Une décision alignée sur le droit européen

Cette évolution intervient dans un contexte de mise en conformité avec le droit européen. La Commission européenne avait déjà épinglé la France pour son retard sur ce sujet. Dans plusieurs pays de l’Union, comme l’Italie ou la Belgique, cette règle s’applique déjà : lorsqu’un salarié tombe malade pendant ses vacances, les jours concernés peuvent être reportés. Jusqu’ici, la législation française ne le permettait pas de manière automatique, et considérait que les congés restaient valables même en cas d’arrêt.

La justice européenne distingue pourtant bien le droit au repos (les congés payés) et le droit à la convalescence (l’arrêt maladie). En maintenant la même règle pour tous les cas de figure, la France se plaçait en dehors du cadre imposé par la directive sur le temps de travail.

Une mise en œuvre encore floue dans les entreprises

Même si cette décision judiciaire est applicable dès maintenant, elle n’est pas encore inscrite dans la loi. Ce flou pourrait freiner son application immédiate dans certaines entreprises. En pratique, il est possible que des employeurs contestent ou retardent le report des congés, surtout en l’absence de transposition dans le Code du Travail.

Théoriquement, les salariés concernés ont déjà la possibilité de réclamer la restitution de leurs jours de congé, à condition de présenter un arrêt de travail dûment établi pendant leur période de vacances. Mais tant que la loi n’est pas modifiée, certains cas pourraient nécessiter un passage devant les Prud’hommes, ce qui reste peu probable pour quelques jours seulement.

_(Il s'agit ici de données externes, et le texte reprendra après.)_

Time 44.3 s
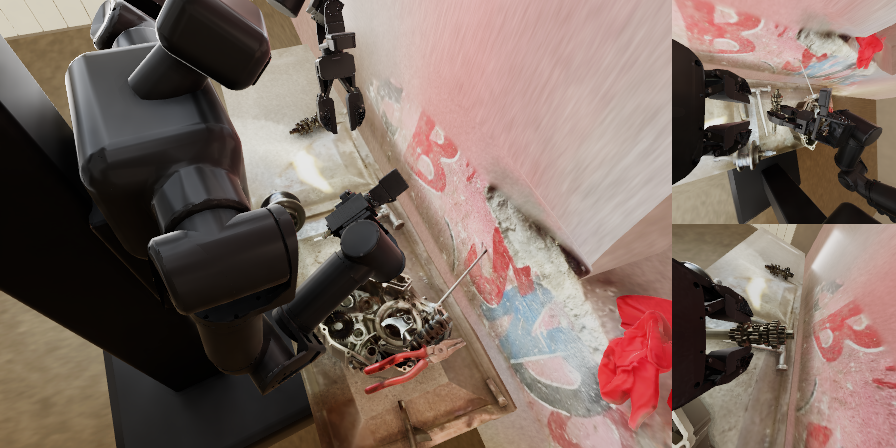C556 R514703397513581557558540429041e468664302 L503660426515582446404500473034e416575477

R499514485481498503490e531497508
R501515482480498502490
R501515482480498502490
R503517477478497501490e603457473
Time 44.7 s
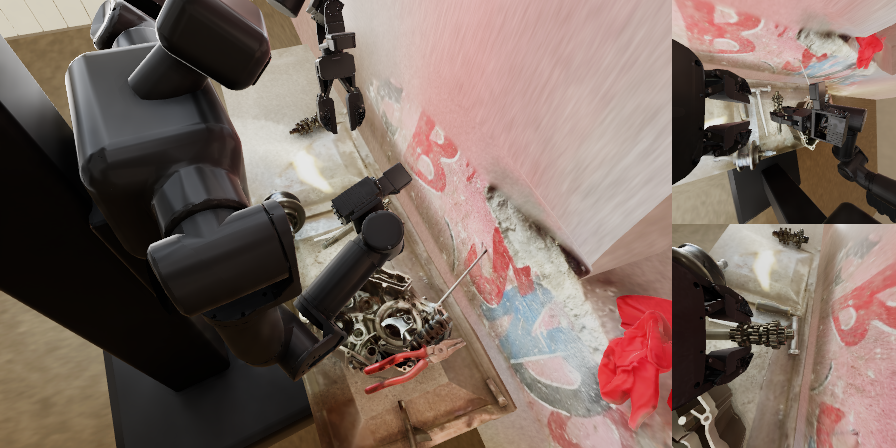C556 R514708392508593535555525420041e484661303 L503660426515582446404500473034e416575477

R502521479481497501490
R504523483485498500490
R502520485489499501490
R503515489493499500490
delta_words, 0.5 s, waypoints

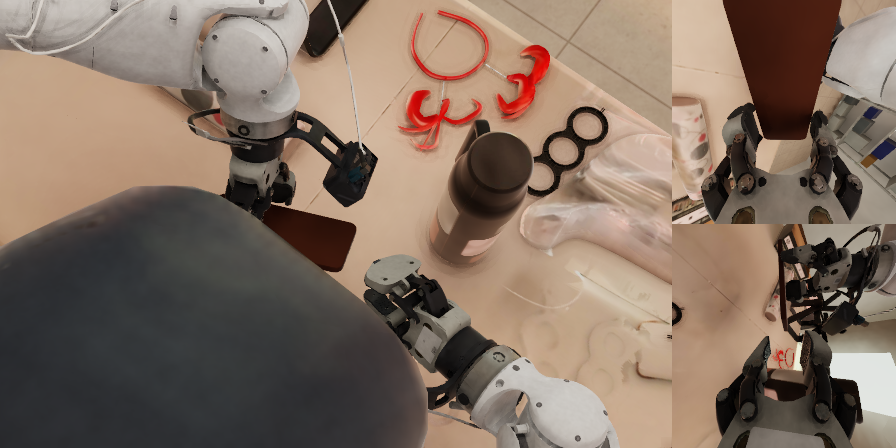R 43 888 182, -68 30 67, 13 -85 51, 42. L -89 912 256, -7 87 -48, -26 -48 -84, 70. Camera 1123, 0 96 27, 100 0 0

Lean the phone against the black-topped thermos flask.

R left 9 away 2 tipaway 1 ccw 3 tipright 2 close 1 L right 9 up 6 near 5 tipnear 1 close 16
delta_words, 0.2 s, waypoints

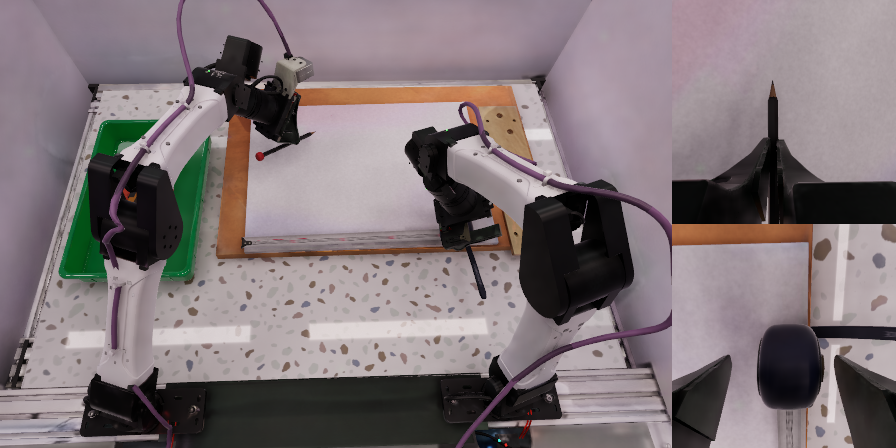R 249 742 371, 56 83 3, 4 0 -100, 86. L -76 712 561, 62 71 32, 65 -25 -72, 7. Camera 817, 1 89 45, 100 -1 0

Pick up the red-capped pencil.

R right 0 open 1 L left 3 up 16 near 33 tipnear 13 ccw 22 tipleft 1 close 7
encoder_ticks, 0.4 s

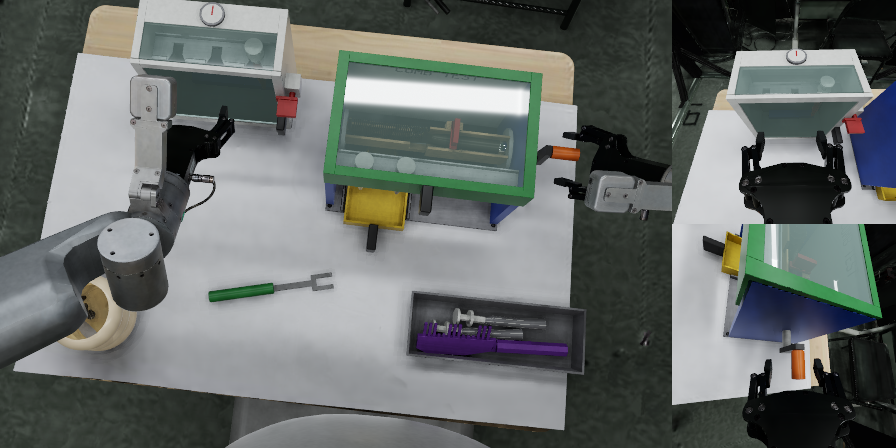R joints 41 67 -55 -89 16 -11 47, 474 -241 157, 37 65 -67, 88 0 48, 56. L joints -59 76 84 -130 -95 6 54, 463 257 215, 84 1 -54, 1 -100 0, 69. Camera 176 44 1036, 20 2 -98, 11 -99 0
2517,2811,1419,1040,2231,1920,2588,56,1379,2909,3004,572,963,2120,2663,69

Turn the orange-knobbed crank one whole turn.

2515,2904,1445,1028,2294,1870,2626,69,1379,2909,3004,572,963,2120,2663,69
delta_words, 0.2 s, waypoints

Ce qui va changer pour les salariés

Une fois la réforme transposée dans la législation française, le report deviendra un droit automatique. Plus besoin de choisir entre se soigner et profiter de ses congés : les jours tombant pendant un arrêt maladie seront reprogrammés. Cela pourrait conduire à un changement de comportement des salariés, qui n’avaient jusqu’ici aucun intérêt à consulter un médecin durant leurs congés.

Un coût supplémentaire pour l’Assurance maladie

Si la mesure est bien accueillie par les salariés, elle risque de peser davantage sur les finances publiques. En cas de maladie pendant les vacances, les arrêts seront désormais pris en charge par la Sécurité sociale, alors qu’ils ne l’étaient pas dans ce contexte. Cela représente une nouvelle charge pour l’Assurance maladie, déjà fragilisée par un déficit estimé à plus de 20 milliards d’euros en 2024.

Le risque existe aussi que certains salariés, encouragés par ce nouveau droit, se tournent plus facilement vers un arrêt médical pendant leurs vacances.

Une réforme inévitable pour rester dans les clous

La France n’avait, semble-t-il, plus vraiment le choix. Bruxelles exigeait une harmonisation avec la directive européenne sur le temps de travail, et avait déjà adressé une mise en demeure à Paris. Le futur gouvernement devrait donc acter cette réforme rapidement, sous peine de sanctions.

À terme, l’inscription de cette mesure dans le Code du Travail mettra fin aux hésitations et aux incertitudes. Elle confirmera le principe fondamental selon lequel la santé du salarié ne doit pas le priver de son droit au repos.